The procession of grim reports on physical fitness in the U.S. continues. The Journal of the American Medical Association recently noted that of 11 physical fitness objectives for 1990 set by the U.S. Centers for Disease Control four years ago, only two are expected to be achieved by the end of next year. Among the goals that probably won't be reached: that at least 70% of adults be able to identify the types of exercise that promote cardiovascular fitness (according to the latest estimate, 5% can) and that 60% of adults regularly participate in vigorous exercise (an estimated 8% do). The most significant progress cited in the JAMA report was that about one third of all companies with 500 or more employees now at least partly subsidize fitness programs for them, compared with only 3% a decade ago.

The results of a 10-year Chrysler Fund-AAU youth-fitness testing program are also disturbing. Nearly 10 million children and adolescents from more than 42,000 U.S. schools participated in the program, which was administered by Indiana University's School of Health, Physical Education and Recreation. The youngsters were put through several of the exercises found on a traditional P.E.-class fitness test: distance run, sit-ups, pull-ups (for boys) and flexed-arm hang (for girls). The number of participants who rated "satisfactory" on the test dropped from 43% in 1980 to 32%. Girls showed some improvement in their ability to do sit-ups, but those aged 12 to 17 averaged a full minute slower in the endurance run (roughly a mile) than girls of the same age did a decade ago. "We rather expected that, because running's a weight-bearing activity," says Wynn Updyke, dean of Indiana's phys-ed school and director of the survey. "The weight gains we saw in the study were amazing."

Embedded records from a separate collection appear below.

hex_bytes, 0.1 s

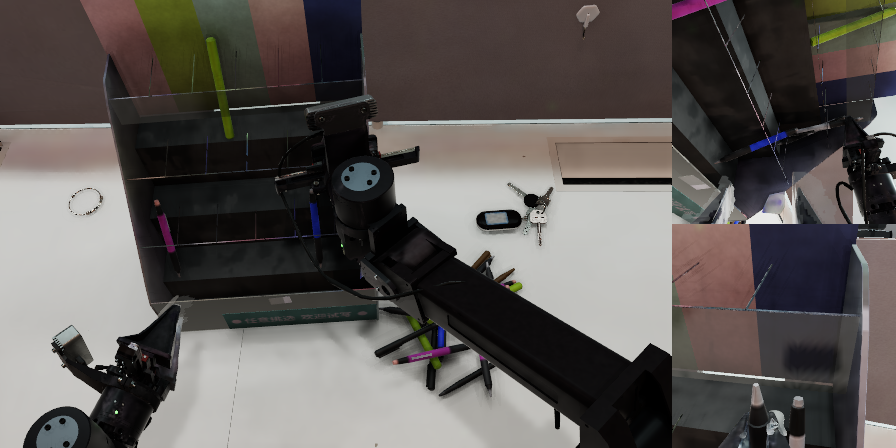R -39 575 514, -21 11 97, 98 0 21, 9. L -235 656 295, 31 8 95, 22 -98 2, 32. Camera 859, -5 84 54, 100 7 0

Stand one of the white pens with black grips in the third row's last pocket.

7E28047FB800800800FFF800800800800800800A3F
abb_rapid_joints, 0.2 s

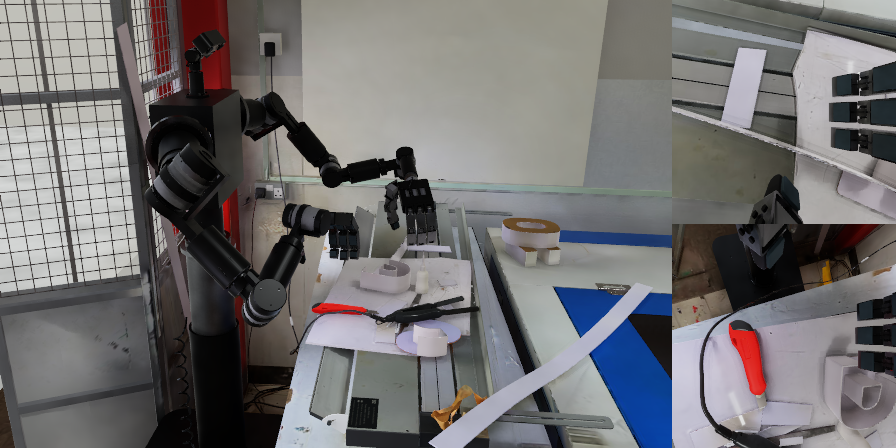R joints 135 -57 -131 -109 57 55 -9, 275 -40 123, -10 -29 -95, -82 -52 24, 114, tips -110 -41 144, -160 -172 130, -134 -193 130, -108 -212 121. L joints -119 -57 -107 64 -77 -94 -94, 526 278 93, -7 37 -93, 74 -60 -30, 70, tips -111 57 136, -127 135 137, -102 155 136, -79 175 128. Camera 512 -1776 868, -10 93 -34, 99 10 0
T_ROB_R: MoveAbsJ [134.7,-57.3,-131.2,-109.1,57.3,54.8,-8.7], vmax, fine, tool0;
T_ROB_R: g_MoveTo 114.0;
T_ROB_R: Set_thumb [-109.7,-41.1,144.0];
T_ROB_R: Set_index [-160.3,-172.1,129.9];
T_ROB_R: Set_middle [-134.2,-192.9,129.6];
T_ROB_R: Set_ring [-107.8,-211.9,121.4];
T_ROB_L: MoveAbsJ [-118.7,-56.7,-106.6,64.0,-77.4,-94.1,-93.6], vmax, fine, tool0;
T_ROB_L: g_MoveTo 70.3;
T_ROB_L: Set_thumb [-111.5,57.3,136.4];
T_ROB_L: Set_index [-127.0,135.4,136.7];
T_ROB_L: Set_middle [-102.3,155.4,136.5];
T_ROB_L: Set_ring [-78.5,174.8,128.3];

Indeed, boys 14 to 17 are an astonishing 13 pounds heavier, at an average weight of 142 pounds, than boys in the same age group were in 1983. "I'm really worried about the insidious weight gain," says Updyke. "You could see it coming, with the emphasis on fast foods and on computer games. Now it's been documented. We've got a creeping problem that in 30 years can be a very serious one for the overall health of our society."

DEEP IN THE END ZONE

The November issue of Playboy quotes Donald (Tony the Greek) Frankos, a federally protected mob witness, as saying that former Teamsters boss Jimmy Hoffa is buried near the west end zone of Giants Stadium at the Meadowlands in East Rutherford, N.J. Frankos told Playboy that Hoffa, who vanished in 1975, was shot to death by two mob-hired hitmen in a house near Detroit in July 1975. He said that Hoffa's body was cut into pieces and stored in a freezer for five months before being packed into an oil drum, trucked to the Meadowlands and planted in Giants Stadium, which was then under construction.

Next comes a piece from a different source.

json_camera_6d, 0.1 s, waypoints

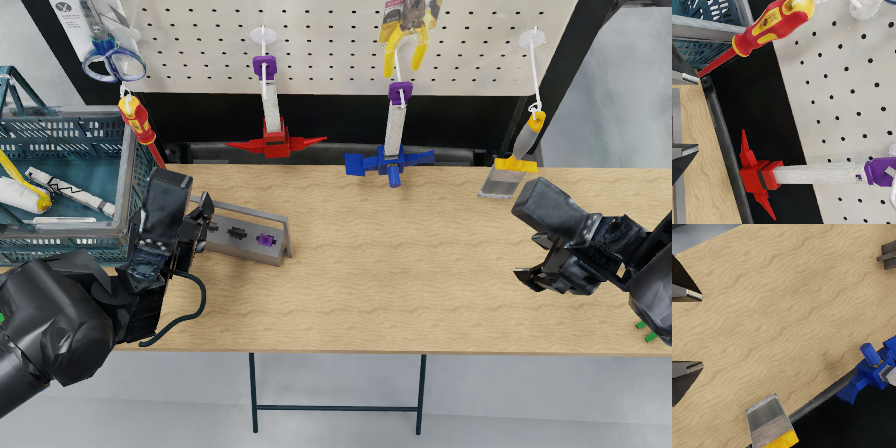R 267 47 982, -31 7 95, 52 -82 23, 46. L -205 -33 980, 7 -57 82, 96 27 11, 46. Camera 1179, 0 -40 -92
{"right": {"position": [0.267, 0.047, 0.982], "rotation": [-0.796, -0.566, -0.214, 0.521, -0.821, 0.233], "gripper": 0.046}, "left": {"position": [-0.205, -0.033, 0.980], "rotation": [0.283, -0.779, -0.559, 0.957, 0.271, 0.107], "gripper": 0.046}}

Meadowlands officials say that no body parts were found when the field at Giants Stadium was torn up and replaced last year. But the thought that Hoffa might actually be buried there is darkly humorous. As Giants punter Sean Landeta said, "I guess it gives a whole new meaning to kicking into the coffin corner."

PHOTO

AL LEVINE/NBC

Griffith Joyner called her accuser, Robinson, "a compulsive, crazy, lying lunatic."

ILLUSTRATION

PATRICK MCDONNELL

THEY SAID IT

•Lou Holtz, Notre Dame football coach, recalling his days as a player: "You hear people talk about having an inferiority complex. Me, I didn't have one—I was inferior."